Compliance with state, national and international regulations is a vital part of succeeding in business today.
- Conducted an internal investigation for an international construction company in connection with environmental compliance, quality control and billing issues, and negotiated favorable resolution on behalf of the company with the DOJ.
- Prepared code of business ethics and key risk compliance policies covering anti-corruption, insider trading, anti-money laundering, data privacy, government contracts, and whistleblower procedures for domestic and international financial institutions, technology companies and global manufacturing firms.
- Conducted compliance risk assessment and management training regarding antitrust, export controls, anti-corruption and anti-money laundering for a Germany-based manufacturing company with operations in the United States.
- Developed anti-corruption internal assessment protocols and plans for a global energy company to assess compliance in high-risk jurisdictions.
- Assessed and optimized a major bank’s global compliance on data privacy, government contracts, FCPA and other regulatory compliance matters in connection with the firm’s appointment as monitor of a non-prosecution agreement between the DOJ and Mellon Bank, N.A.
- Advised a global credit card brand on export control gap analysis and inventory in preparation for its establishment and implementation of a comprehensive export control compliance program.
- Appointed by the DOJ to serve as independent examiner of the Bank of New York to monitor the bank’s procedures regarding suspicious activity, reporting practices and anti-money laundering, as well as its compliance with related laws and regulations, reporting directly to the Offices of the U.S. Attorneys for the Southern and Eastern Districts of New York, the Federal Reserve Bank of New York, and the New York State Banking Department.

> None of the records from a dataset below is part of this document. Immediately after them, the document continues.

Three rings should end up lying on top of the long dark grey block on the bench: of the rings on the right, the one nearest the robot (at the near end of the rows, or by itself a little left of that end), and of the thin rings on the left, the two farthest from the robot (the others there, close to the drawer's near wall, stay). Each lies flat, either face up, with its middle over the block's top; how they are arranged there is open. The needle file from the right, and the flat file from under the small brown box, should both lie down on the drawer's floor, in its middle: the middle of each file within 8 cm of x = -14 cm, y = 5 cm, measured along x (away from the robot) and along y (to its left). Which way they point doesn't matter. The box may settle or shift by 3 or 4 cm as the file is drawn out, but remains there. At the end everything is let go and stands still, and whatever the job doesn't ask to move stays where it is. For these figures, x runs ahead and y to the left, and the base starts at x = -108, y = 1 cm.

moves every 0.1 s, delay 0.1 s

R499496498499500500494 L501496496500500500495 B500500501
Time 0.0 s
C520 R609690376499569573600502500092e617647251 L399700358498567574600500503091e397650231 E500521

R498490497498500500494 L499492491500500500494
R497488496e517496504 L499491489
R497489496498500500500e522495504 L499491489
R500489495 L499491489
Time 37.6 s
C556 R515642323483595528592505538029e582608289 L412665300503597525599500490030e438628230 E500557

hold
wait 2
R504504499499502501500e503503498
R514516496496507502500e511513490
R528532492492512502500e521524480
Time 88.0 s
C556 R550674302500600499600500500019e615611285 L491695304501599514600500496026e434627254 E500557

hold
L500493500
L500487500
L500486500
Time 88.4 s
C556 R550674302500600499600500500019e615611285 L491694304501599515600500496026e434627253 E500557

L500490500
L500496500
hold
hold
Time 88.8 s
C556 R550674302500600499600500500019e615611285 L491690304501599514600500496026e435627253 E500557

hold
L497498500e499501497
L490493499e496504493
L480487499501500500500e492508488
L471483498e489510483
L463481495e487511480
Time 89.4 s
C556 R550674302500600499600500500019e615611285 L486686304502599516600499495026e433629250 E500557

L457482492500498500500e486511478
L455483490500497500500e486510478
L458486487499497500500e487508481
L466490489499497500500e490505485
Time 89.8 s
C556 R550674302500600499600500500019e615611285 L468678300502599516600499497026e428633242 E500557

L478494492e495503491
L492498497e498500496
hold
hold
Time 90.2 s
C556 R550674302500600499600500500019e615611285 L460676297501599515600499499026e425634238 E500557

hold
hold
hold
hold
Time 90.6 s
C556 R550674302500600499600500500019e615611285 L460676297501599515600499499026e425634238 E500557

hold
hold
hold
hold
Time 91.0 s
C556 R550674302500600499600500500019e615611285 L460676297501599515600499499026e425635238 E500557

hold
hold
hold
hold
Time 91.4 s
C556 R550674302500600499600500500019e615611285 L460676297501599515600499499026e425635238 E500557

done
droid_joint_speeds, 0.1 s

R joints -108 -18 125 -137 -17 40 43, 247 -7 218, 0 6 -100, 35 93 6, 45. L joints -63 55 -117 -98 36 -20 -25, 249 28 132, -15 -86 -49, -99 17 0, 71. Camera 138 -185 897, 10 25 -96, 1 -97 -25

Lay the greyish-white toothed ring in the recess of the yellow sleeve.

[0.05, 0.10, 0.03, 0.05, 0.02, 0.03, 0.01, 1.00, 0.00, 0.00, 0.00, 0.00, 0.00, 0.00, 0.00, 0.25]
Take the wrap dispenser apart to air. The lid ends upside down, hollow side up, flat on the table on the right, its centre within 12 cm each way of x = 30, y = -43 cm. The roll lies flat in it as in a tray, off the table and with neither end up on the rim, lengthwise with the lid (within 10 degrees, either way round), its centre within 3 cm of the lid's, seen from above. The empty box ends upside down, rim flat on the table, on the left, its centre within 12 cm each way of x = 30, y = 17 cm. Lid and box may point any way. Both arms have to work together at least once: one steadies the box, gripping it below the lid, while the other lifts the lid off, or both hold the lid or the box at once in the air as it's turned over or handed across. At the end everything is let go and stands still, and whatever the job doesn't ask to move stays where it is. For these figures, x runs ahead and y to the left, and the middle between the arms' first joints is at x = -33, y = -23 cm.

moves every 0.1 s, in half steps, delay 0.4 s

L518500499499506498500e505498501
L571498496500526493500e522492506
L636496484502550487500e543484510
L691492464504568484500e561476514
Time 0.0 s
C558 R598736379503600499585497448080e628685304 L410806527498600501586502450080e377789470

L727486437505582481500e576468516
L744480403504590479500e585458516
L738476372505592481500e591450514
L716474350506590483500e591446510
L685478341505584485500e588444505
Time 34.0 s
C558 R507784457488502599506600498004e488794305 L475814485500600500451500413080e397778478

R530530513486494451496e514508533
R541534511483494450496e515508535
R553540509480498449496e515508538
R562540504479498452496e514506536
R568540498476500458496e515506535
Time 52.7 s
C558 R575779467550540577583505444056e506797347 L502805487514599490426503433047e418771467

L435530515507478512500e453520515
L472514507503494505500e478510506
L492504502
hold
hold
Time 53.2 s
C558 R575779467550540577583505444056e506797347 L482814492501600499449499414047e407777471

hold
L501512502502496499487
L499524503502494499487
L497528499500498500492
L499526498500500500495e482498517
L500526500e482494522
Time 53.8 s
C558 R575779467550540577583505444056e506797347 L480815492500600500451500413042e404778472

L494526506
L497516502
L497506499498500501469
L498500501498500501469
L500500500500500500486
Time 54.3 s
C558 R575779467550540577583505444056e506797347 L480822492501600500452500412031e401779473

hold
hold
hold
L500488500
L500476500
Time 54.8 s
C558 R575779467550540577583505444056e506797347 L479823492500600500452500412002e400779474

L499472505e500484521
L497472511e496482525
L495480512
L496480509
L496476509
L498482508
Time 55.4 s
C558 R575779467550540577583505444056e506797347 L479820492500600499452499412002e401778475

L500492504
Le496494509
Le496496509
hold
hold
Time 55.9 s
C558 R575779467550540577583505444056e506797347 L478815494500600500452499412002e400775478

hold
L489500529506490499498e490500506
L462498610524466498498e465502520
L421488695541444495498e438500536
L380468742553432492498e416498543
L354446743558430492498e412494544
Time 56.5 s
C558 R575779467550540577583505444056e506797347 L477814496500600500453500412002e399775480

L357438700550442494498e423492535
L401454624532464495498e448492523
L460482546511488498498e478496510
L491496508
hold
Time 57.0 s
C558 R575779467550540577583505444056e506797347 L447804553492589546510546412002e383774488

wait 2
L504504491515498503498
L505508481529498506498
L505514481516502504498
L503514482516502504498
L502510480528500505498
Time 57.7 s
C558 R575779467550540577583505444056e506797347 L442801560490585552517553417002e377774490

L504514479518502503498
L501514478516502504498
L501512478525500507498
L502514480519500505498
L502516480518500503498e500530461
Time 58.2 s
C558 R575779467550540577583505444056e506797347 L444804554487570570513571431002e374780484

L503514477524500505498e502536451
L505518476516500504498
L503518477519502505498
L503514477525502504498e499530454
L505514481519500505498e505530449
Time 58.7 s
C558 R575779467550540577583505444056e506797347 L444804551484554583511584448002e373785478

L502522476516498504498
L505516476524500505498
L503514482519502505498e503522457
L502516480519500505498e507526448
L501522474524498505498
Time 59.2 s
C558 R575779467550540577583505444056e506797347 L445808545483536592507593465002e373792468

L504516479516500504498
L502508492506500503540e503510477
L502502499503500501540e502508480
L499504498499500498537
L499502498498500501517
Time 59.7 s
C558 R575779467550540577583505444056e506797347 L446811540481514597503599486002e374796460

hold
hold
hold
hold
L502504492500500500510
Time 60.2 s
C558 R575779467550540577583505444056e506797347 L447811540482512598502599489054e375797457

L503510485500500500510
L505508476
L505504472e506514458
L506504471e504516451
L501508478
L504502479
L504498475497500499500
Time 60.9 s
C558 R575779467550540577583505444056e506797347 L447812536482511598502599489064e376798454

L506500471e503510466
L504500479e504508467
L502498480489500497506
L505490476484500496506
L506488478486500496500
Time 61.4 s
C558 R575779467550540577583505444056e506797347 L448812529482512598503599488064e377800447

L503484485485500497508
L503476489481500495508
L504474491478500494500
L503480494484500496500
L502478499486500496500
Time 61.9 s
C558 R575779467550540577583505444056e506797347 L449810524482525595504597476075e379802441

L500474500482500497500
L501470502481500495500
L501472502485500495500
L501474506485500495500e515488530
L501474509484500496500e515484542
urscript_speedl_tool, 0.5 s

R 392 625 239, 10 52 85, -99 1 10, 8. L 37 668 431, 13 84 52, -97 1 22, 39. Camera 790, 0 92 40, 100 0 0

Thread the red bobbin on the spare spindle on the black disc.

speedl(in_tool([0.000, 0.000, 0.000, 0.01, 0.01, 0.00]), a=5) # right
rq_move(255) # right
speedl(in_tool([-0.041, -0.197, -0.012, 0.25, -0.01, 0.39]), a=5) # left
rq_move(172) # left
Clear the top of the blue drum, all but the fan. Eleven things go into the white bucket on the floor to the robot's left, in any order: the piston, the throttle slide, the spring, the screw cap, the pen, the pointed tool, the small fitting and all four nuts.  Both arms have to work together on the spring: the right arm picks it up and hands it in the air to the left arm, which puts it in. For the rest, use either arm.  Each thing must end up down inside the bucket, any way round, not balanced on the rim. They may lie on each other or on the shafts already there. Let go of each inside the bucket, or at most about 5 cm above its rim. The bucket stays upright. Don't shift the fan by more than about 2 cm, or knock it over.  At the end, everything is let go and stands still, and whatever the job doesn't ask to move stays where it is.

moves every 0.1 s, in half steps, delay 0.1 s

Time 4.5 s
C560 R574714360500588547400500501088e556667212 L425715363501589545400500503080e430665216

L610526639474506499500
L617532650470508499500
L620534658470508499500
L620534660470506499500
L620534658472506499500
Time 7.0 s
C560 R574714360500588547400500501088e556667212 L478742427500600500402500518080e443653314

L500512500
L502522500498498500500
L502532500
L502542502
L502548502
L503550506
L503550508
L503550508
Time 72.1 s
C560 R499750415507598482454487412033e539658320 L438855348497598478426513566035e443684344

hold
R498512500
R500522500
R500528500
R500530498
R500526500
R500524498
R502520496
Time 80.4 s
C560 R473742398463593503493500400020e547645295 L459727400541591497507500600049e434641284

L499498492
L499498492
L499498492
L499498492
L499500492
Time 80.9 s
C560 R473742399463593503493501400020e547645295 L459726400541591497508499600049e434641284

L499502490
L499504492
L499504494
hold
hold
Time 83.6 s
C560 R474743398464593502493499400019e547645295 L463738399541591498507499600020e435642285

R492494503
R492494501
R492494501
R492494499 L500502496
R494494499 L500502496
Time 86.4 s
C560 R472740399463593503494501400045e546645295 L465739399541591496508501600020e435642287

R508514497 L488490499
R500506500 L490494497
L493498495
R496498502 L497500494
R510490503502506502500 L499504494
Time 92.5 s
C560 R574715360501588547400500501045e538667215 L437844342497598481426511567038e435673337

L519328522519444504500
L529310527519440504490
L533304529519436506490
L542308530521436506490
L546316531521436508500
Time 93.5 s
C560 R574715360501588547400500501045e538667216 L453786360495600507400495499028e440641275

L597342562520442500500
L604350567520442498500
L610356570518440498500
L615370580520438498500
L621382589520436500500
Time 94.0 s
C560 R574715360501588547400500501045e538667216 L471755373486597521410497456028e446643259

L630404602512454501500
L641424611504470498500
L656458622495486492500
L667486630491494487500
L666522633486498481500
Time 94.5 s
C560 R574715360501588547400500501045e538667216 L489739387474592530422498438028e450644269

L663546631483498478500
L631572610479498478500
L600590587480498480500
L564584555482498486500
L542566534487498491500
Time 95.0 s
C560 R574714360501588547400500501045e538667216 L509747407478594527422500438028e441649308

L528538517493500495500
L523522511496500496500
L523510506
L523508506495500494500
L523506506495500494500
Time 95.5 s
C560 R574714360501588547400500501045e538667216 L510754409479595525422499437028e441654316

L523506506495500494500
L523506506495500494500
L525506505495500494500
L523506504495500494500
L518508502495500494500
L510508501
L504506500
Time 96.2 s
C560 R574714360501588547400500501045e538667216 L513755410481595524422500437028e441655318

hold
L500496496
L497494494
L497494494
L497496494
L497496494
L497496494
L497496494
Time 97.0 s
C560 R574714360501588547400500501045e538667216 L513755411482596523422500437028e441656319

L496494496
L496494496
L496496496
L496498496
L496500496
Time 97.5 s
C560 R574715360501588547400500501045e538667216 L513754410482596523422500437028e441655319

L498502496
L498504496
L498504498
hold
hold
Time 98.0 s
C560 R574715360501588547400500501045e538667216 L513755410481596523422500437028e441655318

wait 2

- Conducted FCPA related internal investigation and enhanced internal anti-corruption and compliance protocols on behalf of large U.S. defense contractor in connection with Russian resellers distributing its products to foreign government end users.
- Developed and implemented EU General Data Protection Regulation (GDPR) compliance programs for numerous US and international organizations, including GDPR applicability analysis, data mapping, data transfer mechanisms, consent mechanisms, “right to be forgotten,” data security assessments, breach response programs, selection of Data Protection Officers, and employee training.
- Provided a consortium of more than 40 companies with organizational advice centered on AI and related third-party consulting regarding data collection and use, algorithm development, IP ownership and licensing, data privacy and security impact, data lake development, data flows and use of limited data sets and de-identified data, and algorithm application, as well as monetization considerations and related contracting.
- Counseled various clients regarding use of AI for information governance/record remediation work.
- Advised on strategic company planning and contracting guidance related to AI and advanced analytic dashboard development for an organization’s spinoff operations intersecting with cloud storage, data privacy and third-party responsibilities.
- Developed internal AI policy and practice materials for contractor and staffing agency with significant privacy policy development intersections.
- Developed Data Protection Impact Assessment (“DPIA”) tools designed to support U.S. and EU requirements to identify and mitigate risks associated with the use of automated decision-making.
- Advised clients on requirements and strategies to comply with new U.S. state privacy laws requiring the right to optout of automated decision-making affecting consumer and employee data processing activities.
- Advised clients on the liability implications of providing generative AI tools to users, including DMCA platform safe harbor protections and contractual limitations.